The Lady of Shalott.

Those were the words she remembered. Tennyson. About a girl sitting around waiting for something to happen in her life, sort of like Kathy's doing these days. In the picture, the Lady lies in a boat with her hair spread out around her head. Lilies float alongside, so of course she's dead; lilies are always a giveaway. She died because she was a bad girl; she gave up longing and did what she was told not to do: take life straight on.

Brenda Butt circles her eyes with kohl and draws a different black beauty spot on her face every day like Marilyn Monroe. She wears long skirts in layers and thin cotton peasant tops with no bra. The masses of silver bangles on her arms jingle like a tinker's cart when she moves. Kathy likes her. She smells earthy, like dust and dried flowers.

“The prairie,” Brenda told her when Kathy mentioned how good she smelled. “Wheat and soil. Gets in the pores and you can never get it out.”

Donny borrowed Kathy's room at the Lehmans' a couple of times when she was out, because he still lived at home. Though his mother, reluctantly, let Brenda sleep in his room, on a mattress on the floor she made up every day when she made Donny's bed, Donny found making love in his parents' house, with his mother and father in their bed one room away, more than a little trying.

Kathy's pillow smells like Brenda, her sweet dry scent. It fills Kathy with sadness, and a longing for something she can't pinpoint. Sometimes she places her face right into her pillow and draws Brenda's smell in. She breathes it out slowly. And then she cries for no reason she can figure out at all.

Leonard's finishing another song. Darlyn squeezes Kathy's hand.

“It really is good to have you home, Kath,” she says. Then she asks, “Is Donny still around?”

Before Kathy met Doug, when Darlyn wasn't doing something with George, she sometimes hung out with Kathy and Donny, who hung out together when they weren't going out with anybody else. An off and on, copacetic threesome. That was Donny's favourite word, then. Copacetic, can you dig it, he'd say, and they'd laugh as if it was the funniest thing in the world.

When Kathy started dating Doug, everything changed. Though she still talked to Donny and Darlyn, she didn't see them often; it was all Doug, Doug, Doug. Doug was funny and could be charming, a muscular, compact, broodingly good-looking man who had played Junior A hockey. It was an irresistible combination.

They met at the Aud when Doug asked Kathy to skate to a couples-only song. (“Moon River.” She never much liked it, but she hates it now.) Doug told her he'd been kicked off the Junior A team when he got caught smoking marijuana in the washroom of the team bus. He said he was going to quit hockey anyway. Too much like the military, regimented and no life of your own. The chicks were great, he said, he'd miss the chicks. But he'd get over it, especially if Kathy became his girlfriend.

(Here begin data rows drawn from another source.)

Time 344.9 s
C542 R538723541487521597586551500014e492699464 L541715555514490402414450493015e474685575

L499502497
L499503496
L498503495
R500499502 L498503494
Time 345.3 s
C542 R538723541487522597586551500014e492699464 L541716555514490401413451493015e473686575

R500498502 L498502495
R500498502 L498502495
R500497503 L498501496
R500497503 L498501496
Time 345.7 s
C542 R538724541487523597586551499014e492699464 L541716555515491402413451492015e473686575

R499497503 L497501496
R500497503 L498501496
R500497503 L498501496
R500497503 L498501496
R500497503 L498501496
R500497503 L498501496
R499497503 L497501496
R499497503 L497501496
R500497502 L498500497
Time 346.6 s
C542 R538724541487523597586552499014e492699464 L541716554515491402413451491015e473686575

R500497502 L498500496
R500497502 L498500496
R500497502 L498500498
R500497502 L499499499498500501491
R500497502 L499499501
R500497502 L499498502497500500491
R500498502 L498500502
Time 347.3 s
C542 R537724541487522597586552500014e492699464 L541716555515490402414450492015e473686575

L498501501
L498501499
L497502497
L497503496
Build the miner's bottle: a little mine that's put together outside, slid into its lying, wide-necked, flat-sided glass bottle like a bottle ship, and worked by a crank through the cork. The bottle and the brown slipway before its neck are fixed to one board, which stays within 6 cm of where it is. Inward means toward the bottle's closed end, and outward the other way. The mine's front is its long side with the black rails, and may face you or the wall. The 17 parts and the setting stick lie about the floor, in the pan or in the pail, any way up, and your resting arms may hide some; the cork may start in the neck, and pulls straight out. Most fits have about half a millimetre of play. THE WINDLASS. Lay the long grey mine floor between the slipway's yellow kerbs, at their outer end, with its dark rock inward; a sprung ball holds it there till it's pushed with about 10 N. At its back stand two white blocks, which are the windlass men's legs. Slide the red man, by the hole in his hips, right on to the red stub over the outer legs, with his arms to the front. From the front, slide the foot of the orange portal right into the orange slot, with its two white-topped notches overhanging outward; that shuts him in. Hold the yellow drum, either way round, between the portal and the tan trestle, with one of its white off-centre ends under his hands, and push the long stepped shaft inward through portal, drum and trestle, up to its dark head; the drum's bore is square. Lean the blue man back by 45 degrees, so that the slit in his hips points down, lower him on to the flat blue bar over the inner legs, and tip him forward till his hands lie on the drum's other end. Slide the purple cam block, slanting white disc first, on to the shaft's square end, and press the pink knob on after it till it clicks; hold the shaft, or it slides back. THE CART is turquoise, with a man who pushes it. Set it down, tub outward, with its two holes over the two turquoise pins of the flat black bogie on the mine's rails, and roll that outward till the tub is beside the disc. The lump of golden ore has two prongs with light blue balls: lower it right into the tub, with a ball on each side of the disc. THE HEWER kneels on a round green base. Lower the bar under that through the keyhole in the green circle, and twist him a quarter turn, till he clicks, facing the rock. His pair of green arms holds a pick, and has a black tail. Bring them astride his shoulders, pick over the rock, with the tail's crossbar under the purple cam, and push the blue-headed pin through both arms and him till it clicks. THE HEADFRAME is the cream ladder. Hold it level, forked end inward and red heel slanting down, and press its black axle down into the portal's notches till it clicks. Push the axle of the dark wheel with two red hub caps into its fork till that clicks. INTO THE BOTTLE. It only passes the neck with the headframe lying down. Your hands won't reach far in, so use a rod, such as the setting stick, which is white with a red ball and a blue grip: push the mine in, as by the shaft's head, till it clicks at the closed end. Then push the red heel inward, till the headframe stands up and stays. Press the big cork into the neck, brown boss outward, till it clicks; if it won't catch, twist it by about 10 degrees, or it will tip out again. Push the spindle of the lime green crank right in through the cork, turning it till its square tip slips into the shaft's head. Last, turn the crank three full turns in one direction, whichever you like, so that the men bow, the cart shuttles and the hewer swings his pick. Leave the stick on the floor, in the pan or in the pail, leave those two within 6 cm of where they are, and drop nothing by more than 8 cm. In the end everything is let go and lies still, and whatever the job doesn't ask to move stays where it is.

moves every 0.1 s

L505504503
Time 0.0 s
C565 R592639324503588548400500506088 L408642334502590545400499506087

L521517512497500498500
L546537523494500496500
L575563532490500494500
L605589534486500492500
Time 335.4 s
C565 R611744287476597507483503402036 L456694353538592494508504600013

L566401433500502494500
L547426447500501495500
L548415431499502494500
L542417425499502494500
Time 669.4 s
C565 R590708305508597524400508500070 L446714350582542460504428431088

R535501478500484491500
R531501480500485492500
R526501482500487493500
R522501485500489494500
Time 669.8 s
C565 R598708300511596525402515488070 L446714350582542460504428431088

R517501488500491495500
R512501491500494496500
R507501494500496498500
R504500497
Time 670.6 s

They skated every chance they got. Doug said he gave up hockey, but not the rink. They'd toke up in the parking lot and go in. The high created a bubble around them in which every move they made was perfect, every word they said was witty. They were in love. So, at four minutes after midnight, January 1st, 1969, when Doug asked Kathy to take off to Vancouver with him, of course she said yes.